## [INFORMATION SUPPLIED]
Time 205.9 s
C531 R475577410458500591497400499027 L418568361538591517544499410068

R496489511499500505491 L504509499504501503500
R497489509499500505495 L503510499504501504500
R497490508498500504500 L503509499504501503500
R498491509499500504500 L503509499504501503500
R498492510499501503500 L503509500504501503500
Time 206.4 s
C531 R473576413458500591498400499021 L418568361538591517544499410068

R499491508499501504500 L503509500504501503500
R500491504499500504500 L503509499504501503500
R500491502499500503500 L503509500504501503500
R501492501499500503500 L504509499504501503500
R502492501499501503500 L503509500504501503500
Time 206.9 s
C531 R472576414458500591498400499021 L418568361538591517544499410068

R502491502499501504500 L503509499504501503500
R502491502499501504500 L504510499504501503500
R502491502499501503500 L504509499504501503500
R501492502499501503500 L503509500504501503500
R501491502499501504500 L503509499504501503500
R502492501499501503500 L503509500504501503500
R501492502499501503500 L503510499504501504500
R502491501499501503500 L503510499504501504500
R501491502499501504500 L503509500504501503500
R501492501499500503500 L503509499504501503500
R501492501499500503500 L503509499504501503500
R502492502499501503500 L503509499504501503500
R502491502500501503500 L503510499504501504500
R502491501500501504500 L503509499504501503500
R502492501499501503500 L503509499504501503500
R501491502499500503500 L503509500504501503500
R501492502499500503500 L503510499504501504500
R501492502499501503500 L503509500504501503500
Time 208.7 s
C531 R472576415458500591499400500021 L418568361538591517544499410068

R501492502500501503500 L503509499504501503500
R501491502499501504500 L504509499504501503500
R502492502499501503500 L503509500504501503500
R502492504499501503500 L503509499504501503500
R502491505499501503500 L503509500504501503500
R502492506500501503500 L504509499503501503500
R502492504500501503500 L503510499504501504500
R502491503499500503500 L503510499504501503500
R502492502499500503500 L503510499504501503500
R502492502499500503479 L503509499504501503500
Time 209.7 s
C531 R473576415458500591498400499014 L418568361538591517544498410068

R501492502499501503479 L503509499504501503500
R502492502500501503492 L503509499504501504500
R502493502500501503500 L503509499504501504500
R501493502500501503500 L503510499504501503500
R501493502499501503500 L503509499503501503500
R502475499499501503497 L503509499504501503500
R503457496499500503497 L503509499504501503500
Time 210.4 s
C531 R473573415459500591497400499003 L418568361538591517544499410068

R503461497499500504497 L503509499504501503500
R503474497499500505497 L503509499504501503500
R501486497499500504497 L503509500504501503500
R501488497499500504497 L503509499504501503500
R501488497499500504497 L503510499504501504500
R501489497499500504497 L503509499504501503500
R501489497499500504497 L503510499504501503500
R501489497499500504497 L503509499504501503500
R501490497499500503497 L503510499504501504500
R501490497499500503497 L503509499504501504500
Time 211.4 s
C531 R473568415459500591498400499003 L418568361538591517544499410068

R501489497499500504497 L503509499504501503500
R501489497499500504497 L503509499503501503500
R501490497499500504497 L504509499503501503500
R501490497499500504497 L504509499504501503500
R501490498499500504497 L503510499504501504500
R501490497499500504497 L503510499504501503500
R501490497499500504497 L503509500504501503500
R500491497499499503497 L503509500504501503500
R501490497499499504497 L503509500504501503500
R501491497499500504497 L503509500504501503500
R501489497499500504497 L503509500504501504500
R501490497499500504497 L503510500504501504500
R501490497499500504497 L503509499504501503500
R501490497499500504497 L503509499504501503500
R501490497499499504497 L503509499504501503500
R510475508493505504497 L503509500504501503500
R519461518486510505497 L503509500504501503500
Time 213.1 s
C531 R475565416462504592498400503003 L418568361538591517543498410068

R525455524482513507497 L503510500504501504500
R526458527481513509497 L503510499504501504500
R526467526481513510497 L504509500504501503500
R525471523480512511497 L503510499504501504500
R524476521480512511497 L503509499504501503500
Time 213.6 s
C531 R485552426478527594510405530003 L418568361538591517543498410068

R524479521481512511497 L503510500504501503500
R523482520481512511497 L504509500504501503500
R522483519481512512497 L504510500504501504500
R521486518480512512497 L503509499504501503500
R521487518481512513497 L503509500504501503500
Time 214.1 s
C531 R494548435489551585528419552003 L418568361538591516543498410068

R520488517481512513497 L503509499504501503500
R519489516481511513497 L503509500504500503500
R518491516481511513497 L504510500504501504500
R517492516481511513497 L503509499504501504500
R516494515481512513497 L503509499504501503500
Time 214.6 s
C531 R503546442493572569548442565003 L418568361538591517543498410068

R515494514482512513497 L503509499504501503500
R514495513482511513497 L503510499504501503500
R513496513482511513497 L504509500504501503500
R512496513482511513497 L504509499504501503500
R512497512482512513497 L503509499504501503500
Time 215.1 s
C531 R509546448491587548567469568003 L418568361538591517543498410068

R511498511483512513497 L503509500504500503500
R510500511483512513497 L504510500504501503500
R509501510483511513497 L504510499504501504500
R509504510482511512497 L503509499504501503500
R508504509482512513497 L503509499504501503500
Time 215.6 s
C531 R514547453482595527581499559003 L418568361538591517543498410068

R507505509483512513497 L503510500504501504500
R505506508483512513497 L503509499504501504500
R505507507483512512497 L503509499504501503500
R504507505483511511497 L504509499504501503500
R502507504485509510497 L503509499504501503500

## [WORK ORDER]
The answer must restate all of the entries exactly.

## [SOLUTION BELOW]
Time 205.9 s
C531 R475577410458500591497400499027 L418568361538591517544499410068

R496489511499500505491 L504509499504501503500
R497489509499500505495 L503510499504501504500
R497490508498500504500 L503509499504501503500
R498491509499500504500 L503509499504501503500
R498492510499501503500 L503509500504501503500
Time 206.4 s
C531 R473576413458500591498400499021 L418568361538591517544499410068

R499491508499501504500 L503509500504501503500
R500491504499500504500 L503509499504501503500
R500491502499500503500 L503509500504501503500
R501492501499500503500 L504509499504501503500
R502492501499501503500 L503509500504501503500
Time 206.9 s
C531 R472576414458500591498400499021 L418568361538591517544499410068

R502491502499501504500 L503509499504501503500
R502491502499501504500 L504510499504501503500
R502491502499501503500 L504509499504501503500
R501492502499501503500 L503509500504501503500
R501491502499501504500 L503509499504501503500
R502492501499501503500 L503509500504501503500
R501492502499501503500 L503510499504501504500
R502491501499501503500 L503510499504501504500
R501491502499501504500 L503509500504501503500
R501492501499500503500 L503509499504501503500
R501492501499500503500 L503509499504501503500
R502492502499501503500 L503509499504501503500
R502491502500501503500 L503510499504501504500
R502491501500501504500 L503509499504501503500
R502492501499501503500 L503509499504501503500
R501491502499500503500 L503509500504501503500
R501492502499500503500 L503510499504501504500
R501492502499501503500 L503509500504501503500
Time 208.7 s
C531 R472576415458500591499400500021 L418568361538591517544499410068

R501492502500501503500 L503509499504501503500
R501491502499501504500 L504509499504501503500
R502492502499501503500 L503509500504501503500
R502492504499501503500 L503509499504501503500
R502491505499501503500 L503509500504501503500
R502492506500501503500 L504509499503501503500
R502492504500501503500 L503510499504501504500
R502491503499500503500 L503510499504501503500
R502492502499500503500 L503510499504501503500
R502492502499500503479 L503509499504501503500
Time 209.7 s
C531 R473576415458500591498400499014 L418568361538591517544498410068

R501492502499501503479 L503509499504501503500
R502492502500501503492 L503509499504501504500
R502493502500501503500 L503509499504501504500
R501493502500501503500 L503510499504501503500
R501493502499501503500 L503509499503501503500
R502475499499501503497 L503509499504501503500
R503457496499500503497 L503509499504501503500
Time 210.4 s
C531 R473573415459500591497400499003 L418568361538591517544499410068

R503461497499500504497 L503509499504501503500
R503474497499500505497 L503509499504501503500
R501486497499500504497 L503509500504501503500
R501488497499500504497 L503509499504501503500
R501488497499500504497 L503510499504501504500
R501489497499500504497 L503509499504501503500
R501489497499500504497 L503510499504501503500
R501489497499500504497 L503509499504501503500
R501490497499500503497 L503510499504501504500
R501490497499500503497 L503509499504501504500
Time 211.4 s
C531 R473568415459500591498400499003 L418568361538591517544499410068

R501489497499500504497 L503509499504501503500
R501489497499500504497 L503509499503501503500
R501490497499500504497 L504509499503501503500
R501490497499500504497 L504509499504501503500
R501490498499500504497 L503510499504501504500
R501490497499500504497 L503510499504501503500
R501490497499500504497 L503509500504501503500
R500491497499499503497 L503509500504501503500
R501490497499499504497 L503509500504501503500
R501491497499500504497 L503509500504501503500
R501489497499500504497 L503509500504501504500
R501490497499500504497 L503510500504501504500
R501490497499500504497 L503509499504501503500
R501490497499500504497 L503509499504501503500
R501490497499499504497 L503509499504501503500
R510475508493505504497 L503509500504501503500
R519461518486510505497 L503509500504501503500
Time 213.1 s
C531 R475565416462504592498400503003 L418568361538591517543498410068

R525455524482513507497 L503510500504501504500
R526458527481513509497 L503510499504501504500
R526467526481513510497 L504509500504501503500
R525471523480512511497 L503510499504501504500
R524476521480512511497 L503509499504501503500
Time 213.6 s
C531 R485552426478527594510405530003 L418568361538591517543498410068

R524479521481512511497 L503510500504501503500
R523482520481512511497 L504509500504501503500
R522483519481512512497 L504510500504501504500
R521486518480512512497 L503509499504501503500
R521487518481512513497 L503509500504501503500
Time 214.1 s
C531 R494548435489551585528419552003 L418568361538591516543498410068

R520488517481512513497 L503509499504501503500
R519489516481511513497 L503509500504500503500
R518491516481511513497 L504510500504501504500
R517492516481511513497 L503509499504501504500
R516494515481512513497 L503509499504501503500
Time 214.6 s
C531 R503546442493572569548442565003 L418568361538591517543498410068

R515494514482512513497 L503509499504501503500
R514495513482511513497 L503510499504501503500
R513496513482511513497 L504509500504501503500
R512496513482511513497 L504509499504501503500
R512497512482512513497 L503509499504501503500
Time 215.1 s
C531 R509546448491587548567469568003 L418568361538591517543498410068

R511498511483512513497 L503509500504500503500
R510500511483512513497 L504510500504501503500
R509501510483511513497 L504510499504501504500
R509504510482511512497 L503509499504501503500
R508504509482512513497 L503509499504501503500
Time 215.6 s
C531 R514547453482595527581499559003 L418568361538591517543498410068

R507505509483512513497 L503510500504501504500
R505506508483512513497 L503509499504501504500
R505507507483512512497 L503509499504501503500
R504507505483511511497 L504509499504501503500
R502507504485509510497 L503509499504501503500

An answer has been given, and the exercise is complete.